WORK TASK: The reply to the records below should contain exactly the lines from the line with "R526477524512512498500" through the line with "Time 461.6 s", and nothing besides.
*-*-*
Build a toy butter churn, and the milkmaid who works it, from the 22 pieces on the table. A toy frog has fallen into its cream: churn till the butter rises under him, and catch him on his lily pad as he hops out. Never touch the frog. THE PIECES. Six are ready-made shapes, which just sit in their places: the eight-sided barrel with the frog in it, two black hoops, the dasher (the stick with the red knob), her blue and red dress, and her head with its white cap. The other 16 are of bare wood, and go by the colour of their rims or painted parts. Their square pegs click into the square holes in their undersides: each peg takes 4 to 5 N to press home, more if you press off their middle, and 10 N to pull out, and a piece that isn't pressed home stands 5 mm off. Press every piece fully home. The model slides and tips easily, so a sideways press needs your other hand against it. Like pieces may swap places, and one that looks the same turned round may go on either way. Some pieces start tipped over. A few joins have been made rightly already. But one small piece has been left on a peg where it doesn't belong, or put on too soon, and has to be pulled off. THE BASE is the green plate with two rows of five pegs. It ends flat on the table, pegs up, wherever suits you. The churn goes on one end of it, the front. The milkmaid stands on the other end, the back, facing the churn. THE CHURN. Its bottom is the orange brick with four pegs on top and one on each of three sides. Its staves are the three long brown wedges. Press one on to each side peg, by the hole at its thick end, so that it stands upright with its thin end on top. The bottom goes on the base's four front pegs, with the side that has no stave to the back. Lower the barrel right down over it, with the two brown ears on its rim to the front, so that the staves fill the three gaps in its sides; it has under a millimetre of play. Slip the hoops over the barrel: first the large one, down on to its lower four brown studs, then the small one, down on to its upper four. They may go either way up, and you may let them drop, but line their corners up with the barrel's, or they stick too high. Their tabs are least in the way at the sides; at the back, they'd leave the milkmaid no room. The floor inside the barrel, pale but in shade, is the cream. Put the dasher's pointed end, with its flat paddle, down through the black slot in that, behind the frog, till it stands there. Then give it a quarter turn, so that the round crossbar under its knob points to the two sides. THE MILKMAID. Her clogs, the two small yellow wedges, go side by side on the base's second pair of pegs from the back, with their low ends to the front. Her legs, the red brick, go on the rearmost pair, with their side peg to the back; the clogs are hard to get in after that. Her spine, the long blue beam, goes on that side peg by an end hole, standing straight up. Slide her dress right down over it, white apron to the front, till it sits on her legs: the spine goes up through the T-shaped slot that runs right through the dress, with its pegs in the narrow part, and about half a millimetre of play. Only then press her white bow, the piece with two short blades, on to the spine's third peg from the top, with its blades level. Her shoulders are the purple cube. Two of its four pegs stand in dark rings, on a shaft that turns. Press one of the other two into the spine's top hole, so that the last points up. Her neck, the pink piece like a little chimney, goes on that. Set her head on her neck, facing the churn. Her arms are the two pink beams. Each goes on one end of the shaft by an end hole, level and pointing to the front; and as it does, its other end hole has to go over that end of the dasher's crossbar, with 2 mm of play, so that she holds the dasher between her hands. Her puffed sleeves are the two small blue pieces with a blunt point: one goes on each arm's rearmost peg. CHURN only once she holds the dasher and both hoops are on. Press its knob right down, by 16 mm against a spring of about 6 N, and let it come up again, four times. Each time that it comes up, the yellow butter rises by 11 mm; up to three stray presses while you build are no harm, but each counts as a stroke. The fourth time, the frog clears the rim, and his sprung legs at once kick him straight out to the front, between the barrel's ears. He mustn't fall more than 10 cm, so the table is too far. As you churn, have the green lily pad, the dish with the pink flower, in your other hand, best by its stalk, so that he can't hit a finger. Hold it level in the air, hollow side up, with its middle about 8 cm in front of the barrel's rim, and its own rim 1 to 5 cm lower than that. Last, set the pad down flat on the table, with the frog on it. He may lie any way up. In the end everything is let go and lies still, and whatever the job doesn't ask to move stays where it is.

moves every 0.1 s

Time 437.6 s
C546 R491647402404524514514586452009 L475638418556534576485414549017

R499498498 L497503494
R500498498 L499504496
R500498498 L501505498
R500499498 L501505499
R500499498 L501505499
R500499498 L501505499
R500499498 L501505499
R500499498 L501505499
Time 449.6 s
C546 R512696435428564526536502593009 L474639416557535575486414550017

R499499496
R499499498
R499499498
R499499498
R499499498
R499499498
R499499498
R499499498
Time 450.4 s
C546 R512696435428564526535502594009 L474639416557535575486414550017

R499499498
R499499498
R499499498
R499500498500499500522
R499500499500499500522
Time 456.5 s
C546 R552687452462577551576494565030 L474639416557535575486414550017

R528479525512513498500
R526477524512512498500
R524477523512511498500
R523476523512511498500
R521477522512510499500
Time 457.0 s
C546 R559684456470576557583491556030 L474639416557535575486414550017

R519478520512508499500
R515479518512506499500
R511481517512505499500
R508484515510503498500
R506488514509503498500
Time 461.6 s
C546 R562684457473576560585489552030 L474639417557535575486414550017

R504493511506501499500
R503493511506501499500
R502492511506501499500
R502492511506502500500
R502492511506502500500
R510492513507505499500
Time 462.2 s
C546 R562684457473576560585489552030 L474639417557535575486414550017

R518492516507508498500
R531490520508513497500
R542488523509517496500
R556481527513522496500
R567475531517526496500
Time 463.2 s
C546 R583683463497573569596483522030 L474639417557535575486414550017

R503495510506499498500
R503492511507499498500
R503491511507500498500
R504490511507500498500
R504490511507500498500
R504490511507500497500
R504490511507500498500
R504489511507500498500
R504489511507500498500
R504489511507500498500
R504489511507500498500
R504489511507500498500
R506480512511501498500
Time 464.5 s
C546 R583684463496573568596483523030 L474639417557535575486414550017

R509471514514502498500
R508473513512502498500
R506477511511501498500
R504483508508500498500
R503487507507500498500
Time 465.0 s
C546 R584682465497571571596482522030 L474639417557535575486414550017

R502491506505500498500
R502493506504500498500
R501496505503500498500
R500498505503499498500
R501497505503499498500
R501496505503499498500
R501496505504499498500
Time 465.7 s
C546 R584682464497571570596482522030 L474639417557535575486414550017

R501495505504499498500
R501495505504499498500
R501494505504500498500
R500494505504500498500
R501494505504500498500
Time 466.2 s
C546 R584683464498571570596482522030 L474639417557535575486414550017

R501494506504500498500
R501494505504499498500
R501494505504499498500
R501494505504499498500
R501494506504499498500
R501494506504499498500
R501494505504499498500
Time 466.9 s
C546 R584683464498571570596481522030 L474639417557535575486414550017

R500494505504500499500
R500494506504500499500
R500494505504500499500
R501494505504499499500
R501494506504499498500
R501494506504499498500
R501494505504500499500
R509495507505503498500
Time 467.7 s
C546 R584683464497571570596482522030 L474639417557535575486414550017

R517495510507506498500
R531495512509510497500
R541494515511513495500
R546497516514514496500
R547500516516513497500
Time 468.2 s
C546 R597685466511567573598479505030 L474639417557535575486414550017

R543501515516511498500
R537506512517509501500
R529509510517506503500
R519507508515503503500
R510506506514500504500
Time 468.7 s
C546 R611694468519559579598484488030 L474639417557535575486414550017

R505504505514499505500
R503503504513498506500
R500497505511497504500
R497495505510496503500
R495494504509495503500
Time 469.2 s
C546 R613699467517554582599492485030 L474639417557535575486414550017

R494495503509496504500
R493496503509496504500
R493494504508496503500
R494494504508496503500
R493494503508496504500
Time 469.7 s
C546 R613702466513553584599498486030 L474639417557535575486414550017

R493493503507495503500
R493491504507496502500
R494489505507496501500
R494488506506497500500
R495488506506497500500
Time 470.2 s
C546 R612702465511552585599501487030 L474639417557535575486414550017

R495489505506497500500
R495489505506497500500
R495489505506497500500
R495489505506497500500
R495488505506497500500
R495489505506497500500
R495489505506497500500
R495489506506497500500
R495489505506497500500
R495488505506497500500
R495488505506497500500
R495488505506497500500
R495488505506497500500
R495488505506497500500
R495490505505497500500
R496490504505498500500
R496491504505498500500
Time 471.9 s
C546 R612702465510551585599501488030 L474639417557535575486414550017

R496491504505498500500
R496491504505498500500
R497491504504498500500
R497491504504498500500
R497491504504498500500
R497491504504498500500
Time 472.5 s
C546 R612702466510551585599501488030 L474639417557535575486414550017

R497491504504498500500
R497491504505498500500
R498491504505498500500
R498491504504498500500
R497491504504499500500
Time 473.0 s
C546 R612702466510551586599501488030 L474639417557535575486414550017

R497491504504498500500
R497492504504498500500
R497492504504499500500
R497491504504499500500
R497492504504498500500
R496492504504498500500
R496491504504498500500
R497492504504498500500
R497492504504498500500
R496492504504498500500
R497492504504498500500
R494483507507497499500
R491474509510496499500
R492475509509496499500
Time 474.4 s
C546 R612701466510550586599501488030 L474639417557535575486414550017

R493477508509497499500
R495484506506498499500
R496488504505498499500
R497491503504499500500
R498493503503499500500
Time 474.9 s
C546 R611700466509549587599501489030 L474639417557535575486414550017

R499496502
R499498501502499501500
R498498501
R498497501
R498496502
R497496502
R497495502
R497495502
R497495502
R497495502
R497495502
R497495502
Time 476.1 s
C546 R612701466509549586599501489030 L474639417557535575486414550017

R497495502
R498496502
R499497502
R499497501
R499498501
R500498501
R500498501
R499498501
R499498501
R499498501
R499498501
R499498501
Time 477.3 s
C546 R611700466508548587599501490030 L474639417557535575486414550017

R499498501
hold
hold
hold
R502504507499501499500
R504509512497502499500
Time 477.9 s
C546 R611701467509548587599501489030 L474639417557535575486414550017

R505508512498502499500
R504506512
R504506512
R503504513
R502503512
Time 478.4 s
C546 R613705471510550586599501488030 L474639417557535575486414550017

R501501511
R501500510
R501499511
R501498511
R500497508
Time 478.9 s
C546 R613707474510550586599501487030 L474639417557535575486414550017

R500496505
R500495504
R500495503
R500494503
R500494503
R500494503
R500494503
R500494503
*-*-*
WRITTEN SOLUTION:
R526477524512512498500
R524477523512511498500
R523476523512511498500
R521477522512510499500
Time 457.0 s
C546 R559684456470576557583491556030 L474639416557535575486414550017

R519478520512508499500
R515479518512506499500
R511481517512505499500
R508484515510503498500
R506488514509503498500
Time 461.6 s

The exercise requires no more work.